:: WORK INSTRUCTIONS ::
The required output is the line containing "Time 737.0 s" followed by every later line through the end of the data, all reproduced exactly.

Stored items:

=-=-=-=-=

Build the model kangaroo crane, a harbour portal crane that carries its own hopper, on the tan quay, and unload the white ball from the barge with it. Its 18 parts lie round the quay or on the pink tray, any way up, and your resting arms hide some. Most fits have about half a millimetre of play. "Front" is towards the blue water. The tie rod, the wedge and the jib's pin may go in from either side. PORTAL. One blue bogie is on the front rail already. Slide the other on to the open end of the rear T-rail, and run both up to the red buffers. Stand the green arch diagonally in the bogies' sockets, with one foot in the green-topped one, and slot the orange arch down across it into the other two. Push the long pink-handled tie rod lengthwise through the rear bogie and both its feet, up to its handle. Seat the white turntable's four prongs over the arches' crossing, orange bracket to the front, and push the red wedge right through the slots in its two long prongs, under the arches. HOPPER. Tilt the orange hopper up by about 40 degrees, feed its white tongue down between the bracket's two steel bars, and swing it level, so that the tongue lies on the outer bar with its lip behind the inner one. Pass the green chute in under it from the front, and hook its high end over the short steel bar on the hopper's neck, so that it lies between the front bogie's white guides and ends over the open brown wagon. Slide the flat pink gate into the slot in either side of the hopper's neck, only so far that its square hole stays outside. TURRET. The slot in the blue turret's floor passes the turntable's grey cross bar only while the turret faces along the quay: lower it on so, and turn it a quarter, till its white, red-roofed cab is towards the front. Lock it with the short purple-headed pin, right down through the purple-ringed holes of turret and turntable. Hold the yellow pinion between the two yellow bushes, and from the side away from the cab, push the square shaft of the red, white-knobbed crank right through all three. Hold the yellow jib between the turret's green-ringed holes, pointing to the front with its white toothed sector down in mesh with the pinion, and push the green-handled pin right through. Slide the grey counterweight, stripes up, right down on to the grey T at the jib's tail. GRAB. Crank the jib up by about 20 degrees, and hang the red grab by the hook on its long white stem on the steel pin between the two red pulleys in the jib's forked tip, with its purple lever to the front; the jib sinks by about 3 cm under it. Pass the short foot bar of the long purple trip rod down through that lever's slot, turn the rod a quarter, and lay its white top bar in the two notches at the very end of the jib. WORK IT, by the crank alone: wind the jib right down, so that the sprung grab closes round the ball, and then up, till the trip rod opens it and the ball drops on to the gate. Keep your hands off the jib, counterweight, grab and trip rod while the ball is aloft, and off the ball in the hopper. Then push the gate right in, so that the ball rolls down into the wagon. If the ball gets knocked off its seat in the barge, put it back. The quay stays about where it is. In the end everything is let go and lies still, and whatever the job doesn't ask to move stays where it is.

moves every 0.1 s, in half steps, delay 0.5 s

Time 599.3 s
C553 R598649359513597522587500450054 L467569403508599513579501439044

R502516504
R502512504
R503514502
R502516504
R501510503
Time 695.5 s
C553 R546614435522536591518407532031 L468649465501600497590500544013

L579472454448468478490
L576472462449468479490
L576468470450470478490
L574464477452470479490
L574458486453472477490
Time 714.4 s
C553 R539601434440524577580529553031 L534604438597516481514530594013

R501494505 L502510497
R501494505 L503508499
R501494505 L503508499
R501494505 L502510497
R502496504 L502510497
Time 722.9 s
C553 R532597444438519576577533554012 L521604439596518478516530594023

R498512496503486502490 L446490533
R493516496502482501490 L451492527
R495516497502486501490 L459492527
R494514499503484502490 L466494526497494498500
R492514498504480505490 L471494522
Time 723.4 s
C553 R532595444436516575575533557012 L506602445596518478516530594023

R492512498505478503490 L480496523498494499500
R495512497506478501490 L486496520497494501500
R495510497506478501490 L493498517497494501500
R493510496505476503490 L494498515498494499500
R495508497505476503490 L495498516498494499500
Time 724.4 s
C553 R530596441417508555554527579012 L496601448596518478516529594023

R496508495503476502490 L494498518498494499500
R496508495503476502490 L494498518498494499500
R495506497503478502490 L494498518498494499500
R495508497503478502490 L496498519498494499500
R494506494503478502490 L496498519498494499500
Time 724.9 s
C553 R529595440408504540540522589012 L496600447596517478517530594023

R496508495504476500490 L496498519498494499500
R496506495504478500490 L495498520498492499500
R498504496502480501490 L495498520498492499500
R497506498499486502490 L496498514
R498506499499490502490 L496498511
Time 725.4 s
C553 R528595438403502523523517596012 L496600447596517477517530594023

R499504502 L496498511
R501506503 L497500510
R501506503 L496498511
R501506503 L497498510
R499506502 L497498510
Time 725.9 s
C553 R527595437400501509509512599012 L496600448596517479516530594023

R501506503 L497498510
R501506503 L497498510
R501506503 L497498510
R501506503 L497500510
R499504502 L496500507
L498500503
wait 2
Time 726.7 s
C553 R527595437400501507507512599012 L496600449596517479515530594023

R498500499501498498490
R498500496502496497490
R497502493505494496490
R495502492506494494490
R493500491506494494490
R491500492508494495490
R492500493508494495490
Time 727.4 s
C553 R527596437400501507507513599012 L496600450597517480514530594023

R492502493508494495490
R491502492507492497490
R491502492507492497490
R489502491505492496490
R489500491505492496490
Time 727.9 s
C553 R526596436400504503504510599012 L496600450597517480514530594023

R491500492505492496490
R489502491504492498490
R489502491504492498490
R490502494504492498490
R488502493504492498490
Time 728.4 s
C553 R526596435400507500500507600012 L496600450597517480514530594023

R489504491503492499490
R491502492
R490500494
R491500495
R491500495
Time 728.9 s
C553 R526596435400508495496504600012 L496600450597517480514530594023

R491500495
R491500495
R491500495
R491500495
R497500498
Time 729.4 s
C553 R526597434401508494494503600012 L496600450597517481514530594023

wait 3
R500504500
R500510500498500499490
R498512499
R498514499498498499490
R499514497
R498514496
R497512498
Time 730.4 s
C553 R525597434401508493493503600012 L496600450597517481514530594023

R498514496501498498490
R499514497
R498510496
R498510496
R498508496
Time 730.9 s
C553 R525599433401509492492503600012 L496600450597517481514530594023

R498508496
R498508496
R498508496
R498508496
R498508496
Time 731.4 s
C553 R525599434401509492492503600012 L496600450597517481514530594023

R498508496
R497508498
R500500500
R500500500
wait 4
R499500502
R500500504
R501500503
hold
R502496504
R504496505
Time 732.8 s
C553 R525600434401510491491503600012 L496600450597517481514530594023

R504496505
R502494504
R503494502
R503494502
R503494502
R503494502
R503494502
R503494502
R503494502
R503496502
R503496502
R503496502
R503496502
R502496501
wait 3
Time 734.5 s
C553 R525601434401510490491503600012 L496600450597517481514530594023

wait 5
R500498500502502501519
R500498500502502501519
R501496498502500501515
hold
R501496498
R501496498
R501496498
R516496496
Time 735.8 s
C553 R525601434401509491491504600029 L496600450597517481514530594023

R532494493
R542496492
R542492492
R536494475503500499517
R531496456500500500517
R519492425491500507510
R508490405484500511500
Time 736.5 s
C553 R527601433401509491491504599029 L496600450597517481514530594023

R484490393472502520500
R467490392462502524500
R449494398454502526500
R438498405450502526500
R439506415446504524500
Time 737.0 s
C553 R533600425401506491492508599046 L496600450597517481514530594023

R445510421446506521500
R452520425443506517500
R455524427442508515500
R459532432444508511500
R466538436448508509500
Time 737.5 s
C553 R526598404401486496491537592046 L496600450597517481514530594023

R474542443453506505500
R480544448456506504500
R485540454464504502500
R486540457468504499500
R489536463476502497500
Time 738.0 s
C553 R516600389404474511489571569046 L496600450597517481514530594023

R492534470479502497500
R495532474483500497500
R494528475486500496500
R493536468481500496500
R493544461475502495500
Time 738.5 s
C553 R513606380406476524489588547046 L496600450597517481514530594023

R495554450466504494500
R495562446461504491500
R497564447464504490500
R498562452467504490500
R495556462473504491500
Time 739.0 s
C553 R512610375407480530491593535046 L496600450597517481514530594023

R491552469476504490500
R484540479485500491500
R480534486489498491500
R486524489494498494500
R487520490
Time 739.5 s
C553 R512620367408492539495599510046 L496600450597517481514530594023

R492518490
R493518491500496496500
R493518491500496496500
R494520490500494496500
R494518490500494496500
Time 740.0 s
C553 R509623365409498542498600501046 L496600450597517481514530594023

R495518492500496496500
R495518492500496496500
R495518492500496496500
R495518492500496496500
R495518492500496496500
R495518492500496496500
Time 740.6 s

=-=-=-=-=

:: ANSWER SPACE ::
Time 737.0 s
C553 R533600425401506491492508599046 L496600450597517481514530594023

R445510421446506521500
R452520425443506517500
R455524427442508515500
R459532432444508511500
R466538436448508509500
Time 737.5 s
C553 R526598404401486496491537592046 L496600450597517481514530594023

R474542443453506505500
R480544448456506504500
R485540454464504502500
R486540457468504499500
R489536463476502497500
Time 738.0 s
C553 R516600389404474511489571569046 L496600450597517481514530594023

R492534470479502497500
R495532474483500497500
R494528475486500496500
R493536468481500496500
R493544461475502495500
Time 738.5 s
C553 R513606380406476524489588547046 L496600450597517481514530594023

R495554450466504494500
R495562446461504491500
R497564447464504490500
R498562452467504490500
R495556462473504491500
Time 739.0 s
C553 R512610375407480530491593535046 L496600450597517481514530594023

R491552469476504490500
R484540479485500491500
R480534486489498491500
R486524489494498494500
R487520490
Time 739.5 s
C553 R512620367408492539495599510046 L496600450597517481514530594023

R492518490
R493518491500496496500
R493518491500496496500
R494520490500494496500
R494518490500494496500
Time 740.0 s
C553 R509623365409498542498600501046 L496600450597517481514530594023

R495518492500496496500
R495518492500496496500
R495518492500496496500
R495518492500496496500
R495518492500496496500
R495518492500496496500
Time 740.6 s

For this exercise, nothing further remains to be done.